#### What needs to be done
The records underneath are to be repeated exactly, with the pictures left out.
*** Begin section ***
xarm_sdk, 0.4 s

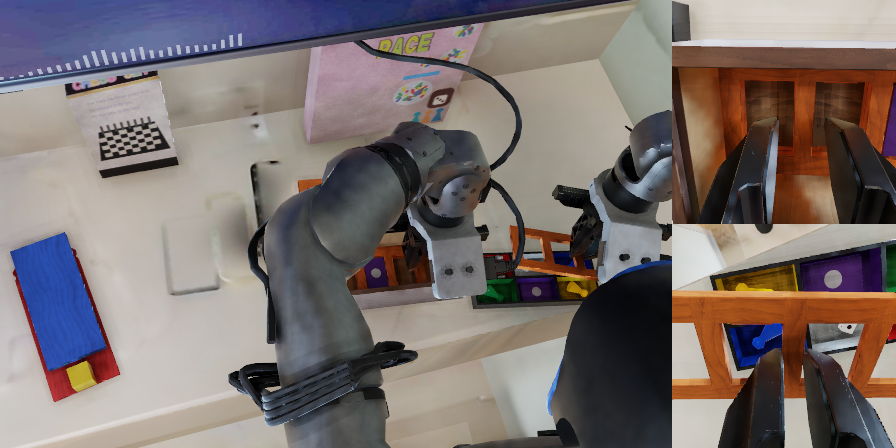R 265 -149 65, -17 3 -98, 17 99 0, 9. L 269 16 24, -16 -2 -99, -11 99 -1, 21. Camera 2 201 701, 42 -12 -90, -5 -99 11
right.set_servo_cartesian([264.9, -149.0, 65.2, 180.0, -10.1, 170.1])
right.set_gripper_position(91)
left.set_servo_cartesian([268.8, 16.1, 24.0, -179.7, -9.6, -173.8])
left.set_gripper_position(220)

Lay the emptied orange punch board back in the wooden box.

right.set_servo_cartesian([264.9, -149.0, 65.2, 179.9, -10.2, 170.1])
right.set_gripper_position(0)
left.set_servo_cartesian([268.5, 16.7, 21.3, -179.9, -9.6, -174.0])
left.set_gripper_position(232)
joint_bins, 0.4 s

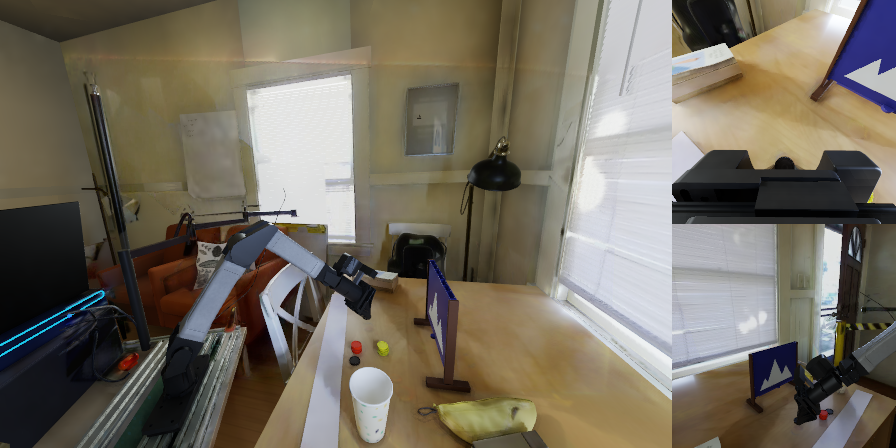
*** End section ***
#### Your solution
xarm_sdk, 0.4 s

R 265 -149 65, -17 3 -98, 17 99 0, 9. L 269 16 24, -16 -2 -99, -11 99 -1, 21. Camera 2 201 701, 42 -12 -90, -5 -99 11
right.set_servo_cartesian([264.9, -149.0, 65.2, 180.0, -10.1, 170.1])
right.set_gripper_position(91)
left.set_servo_cartesian([268.8, 16.1, 24.0, -179.7, -9.6, -173.8])
left.set_gripper_position(220)

Lay the emptied orange punch board back in the wooden box.

right.set_servo_cartesian([264.9, -149.0, 65.2, 179.9, -10.2, 170.1])
right.set_gripper_position(0)
left.set_servo_cartesian([268.5, 16.7, 21.3, -179.9, -9.6, -174.0])
left.set_gripper_position(232)
joint_bins, 0.4 s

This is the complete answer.